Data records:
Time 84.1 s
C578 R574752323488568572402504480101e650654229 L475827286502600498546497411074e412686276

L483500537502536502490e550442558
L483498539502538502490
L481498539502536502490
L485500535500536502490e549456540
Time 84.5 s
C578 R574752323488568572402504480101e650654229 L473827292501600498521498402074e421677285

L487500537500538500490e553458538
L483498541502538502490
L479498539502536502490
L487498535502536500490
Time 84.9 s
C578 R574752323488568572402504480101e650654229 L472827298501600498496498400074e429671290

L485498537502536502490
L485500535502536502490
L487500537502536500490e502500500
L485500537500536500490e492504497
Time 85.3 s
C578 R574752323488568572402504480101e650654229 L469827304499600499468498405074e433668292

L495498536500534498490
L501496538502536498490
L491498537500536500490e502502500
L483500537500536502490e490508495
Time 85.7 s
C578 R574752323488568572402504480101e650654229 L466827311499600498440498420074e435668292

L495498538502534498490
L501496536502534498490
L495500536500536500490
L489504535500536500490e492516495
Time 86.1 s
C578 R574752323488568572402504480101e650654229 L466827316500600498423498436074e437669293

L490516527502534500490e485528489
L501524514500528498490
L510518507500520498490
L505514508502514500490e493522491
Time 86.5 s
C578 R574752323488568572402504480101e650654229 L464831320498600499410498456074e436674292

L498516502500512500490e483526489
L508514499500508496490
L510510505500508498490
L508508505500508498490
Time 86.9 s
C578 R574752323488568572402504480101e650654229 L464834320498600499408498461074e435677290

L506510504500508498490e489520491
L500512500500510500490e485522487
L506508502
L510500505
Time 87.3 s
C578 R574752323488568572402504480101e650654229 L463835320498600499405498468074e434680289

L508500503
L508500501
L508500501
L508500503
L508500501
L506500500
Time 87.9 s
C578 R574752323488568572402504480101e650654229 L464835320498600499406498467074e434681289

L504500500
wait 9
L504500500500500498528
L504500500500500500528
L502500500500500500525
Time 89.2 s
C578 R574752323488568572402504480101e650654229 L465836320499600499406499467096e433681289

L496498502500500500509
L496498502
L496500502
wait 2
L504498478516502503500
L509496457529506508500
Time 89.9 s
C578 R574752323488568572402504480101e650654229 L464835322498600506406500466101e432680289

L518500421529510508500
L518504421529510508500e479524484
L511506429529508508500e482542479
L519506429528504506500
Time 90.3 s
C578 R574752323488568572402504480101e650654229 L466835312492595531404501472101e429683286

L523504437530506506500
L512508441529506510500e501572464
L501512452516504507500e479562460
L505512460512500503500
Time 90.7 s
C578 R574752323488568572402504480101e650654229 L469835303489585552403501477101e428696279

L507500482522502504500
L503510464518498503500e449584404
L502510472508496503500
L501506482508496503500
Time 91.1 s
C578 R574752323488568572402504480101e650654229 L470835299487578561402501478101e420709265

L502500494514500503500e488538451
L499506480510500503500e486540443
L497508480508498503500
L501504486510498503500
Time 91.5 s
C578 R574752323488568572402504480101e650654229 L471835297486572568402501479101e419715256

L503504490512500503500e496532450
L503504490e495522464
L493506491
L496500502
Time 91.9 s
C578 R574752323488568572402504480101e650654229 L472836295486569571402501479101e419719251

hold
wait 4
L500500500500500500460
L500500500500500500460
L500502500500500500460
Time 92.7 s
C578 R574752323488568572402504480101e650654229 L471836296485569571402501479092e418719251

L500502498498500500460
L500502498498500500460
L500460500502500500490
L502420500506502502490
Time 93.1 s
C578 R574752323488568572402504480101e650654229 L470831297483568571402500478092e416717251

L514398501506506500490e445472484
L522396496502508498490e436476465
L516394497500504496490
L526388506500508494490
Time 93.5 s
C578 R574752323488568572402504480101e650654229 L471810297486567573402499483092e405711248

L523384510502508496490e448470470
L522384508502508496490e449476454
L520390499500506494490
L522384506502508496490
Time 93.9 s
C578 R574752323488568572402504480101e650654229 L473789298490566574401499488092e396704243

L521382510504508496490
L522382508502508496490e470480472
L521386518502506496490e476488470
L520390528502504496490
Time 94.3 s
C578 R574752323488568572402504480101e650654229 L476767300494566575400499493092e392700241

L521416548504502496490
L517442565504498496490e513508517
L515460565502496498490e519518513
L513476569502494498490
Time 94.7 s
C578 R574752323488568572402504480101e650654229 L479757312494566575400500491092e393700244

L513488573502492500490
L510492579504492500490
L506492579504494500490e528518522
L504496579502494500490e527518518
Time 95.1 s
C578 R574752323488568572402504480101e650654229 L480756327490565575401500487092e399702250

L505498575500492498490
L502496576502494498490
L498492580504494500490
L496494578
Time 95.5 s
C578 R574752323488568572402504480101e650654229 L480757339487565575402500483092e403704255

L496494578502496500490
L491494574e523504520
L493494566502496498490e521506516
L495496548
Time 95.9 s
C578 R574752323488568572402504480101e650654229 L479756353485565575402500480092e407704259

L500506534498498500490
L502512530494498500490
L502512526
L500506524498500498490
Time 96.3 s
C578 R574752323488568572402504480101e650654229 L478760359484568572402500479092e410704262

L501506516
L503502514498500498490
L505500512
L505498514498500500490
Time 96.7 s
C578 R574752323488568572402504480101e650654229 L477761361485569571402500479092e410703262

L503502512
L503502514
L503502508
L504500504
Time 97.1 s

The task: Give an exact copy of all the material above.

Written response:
Time 84.1 s
C578 R574752323488568572402504480101e650654229 L475827286502600498546497411074e412686276

L483500537502536502490e550442558
L483498539502538502490
L481498539502536502490
L485500535500536502490e549456540
Time 84.5 s
C578 R574752323488568572402504480101e650654229 L473827292501600498521498402074e421677285

L487500537500538500490e553458538
L483498541502538502490
L479498539502536502490
L487498535502536500490
Time 84.9 s
C578 R574752323488568572402504480101e650654229 L472827298501600498496498400074e429671290

L485498537502536502490
L485500535502536502490
L487500537502536500490e502500500
L485500537500536500490e492504497
Time 85.3 s
C578 R574752323488568572402504480101e650654229 L469827304499600499468498405074e433668292

L495498536500534498490
L501496538502536498490
L491498537500536500490e502502500
L483500537500536502490e490508495
Time 85.7 s
C578 R574752323488568572402504480101e650654229 L466827311499600498440498420074e435668292

L495498538502534498490
L501496536502534498490
L495500536500536500490
L489504535500536500490e492516495
Time 86.1 s
C578 R574752323488568572402504480101e650654229 L466827316500600498423498436074e437669293

L490516527502534500490e485528489
L501524514500528498490
L510518507500520498490
L505514508502514500490e493522491
Time 86.5 s
C578 R574752323488568572402504480101e650654229 L464831320498600499410498456074e436674292

L498516502500512500490e483526489
L508514499500508496490
L510510505500508498490
L508508505500508498490
Time 86.9 s
C578 R574752323488568572402504480101e650654229 L464834320498600499408498461074e435677290

L506510504500508498490e489520491
L500512500500510500490e485522487
L506508502
L510500505
Time 87.3 s
C578 R574752323488568572402504480101e650654229 L463835320498600499405498468074e434680289

L508500503
L508500501
L508500501
L508500503
L508500501
L506500500
Time 87.9 s
C578 R574752323488568572402504480101e650654229 L464835320498600499406498467074e434681289

L504500500
wait 9
L504500500500500498528
L504500500500500500528
L502500500500500500525
Time 89.2 s
C578 R574752323488568572402504480101e650654229 L465836320499600499406499467096e433681289

L496498502500500500509
L496498502
L496500502
wait 2
L504498478516502503500
L509496457529506508500
Time 89.9 s
C578 R574752323488568572402504480101e650654229 L464835322498600506406500466101e432680289

L518500421529510508500
L518504421529510508500e479524484
L511506429529508508500e482542479
L519506429528504506500
Time 90.3 s
C578 R574752323488568572402504480101e650654229 L466835312492595531404501472101e429683286

L523504437530506506500
L512508441529506510500e501572464
L501512452516504507500e479562460
L505512460512500503500
Time 90.7 s
C578 R574752323488568572402504480101e650654229 L469835303489585552403501477101e428696279

L507500482522502504500
L503510464518498503500e449584404
L502510472508496503500
L501506482508496503500
Time 91.1 s
C578 R574752323488568572402504480101e650654229 L470835299487578561402501478101e420709265

L502500494514500503500e488538451
L499506480510500503500e486540443
L497508480508498503500
L501504486510498503500
Time 91.5 s
C578 R574752323488568572402504480101e650654229 L471835297486572568402501479101e419715256

L503504490512500503500e496532450
L503504490e495522464
L493506491
L496500502
Time 91.9 s
C578 R574752323488568572402504480101e650654229 L472836295486569571402501479101e419719251

hold
wait 4
L500500500500500500460
L500500500500500500460
L500502500500500500460
Time 92.7 s
C578 R574752323488568572402504480101e650654229 L471836296485569571402501479092e418719251

L500502498498500500460
L500502498498500500460
L500460500502500500490
L502420500506502502490
Time 93.1 s
C578 R574752323488568572402504480101e650654229 L470831297483568571402500478092e416717251

L514398501506506500490e445472484
L522396496502508498490e436476465
L516394497500504496490
L526388506500508494490
Time 93.5 s
C578 R574752323488568572402504480101e650654229 L471810297486567573402499483092e405711248

L523384510502508496490e448470470
L522384508502508496490e449476454
L520390499500506494490
L522384506502508496490
Time 93.9 s
C578 R574752323488568572402504480101e650654229 L473789298490566574401499488092e396704243

L521382510504508496490
L522382508502508496490e470480472
L521386518502506496490e476488470
L520390528502504496490
Time 94.3 s
C578 R574752323488568572402504480101e650654229 L476767300494566575400499493092e392700241

L521416548504502496490
L517442565504498496490e513508517
L515460565502496498490e519518513
L513476569502494498490
Time 94.7 s
C578 R574752323488568572402504480101e650654229 L479757312494566575400500491092e393700244

L513488573502492500490
L510492579504492500490
L506492579504494500490e528518522
L504496579502494500490e527518518
Time 95.1 s
C578 R574752323488568572402504480101e650654229 L480756327490565575401500487092e399702250

L505498575500492498490
L502496576502494498490
L498492580504494500490
L496494578
Time 95.5 s
C578 R574752323488568572402504480101e650654229 L480757339487565575402500483092e403704255

L496494578502496500490
L491494574e523504520
L493494566502496498490e521506516
L495496548
Time 95.9 s
C578 R574752323488568572402504480101e650654229 L479756353485565575402500480092e407704259

L500506534498498500490
L502512530494498500490
L502512526
L500506524498500498490
Time 96.3 s
C578 R574752323488568572402504480101e650654229 L478760359484568572402500479092e410704262

L501506516
L503502514498500498490
L505500512
L505498514498500500490
Time 96.7 s
C578 R574752323488568572402504480101e650654229 L477761361485569571402500479092e410703262

L503502512
L503502514
L503502508
L504500504
Time 97.1 s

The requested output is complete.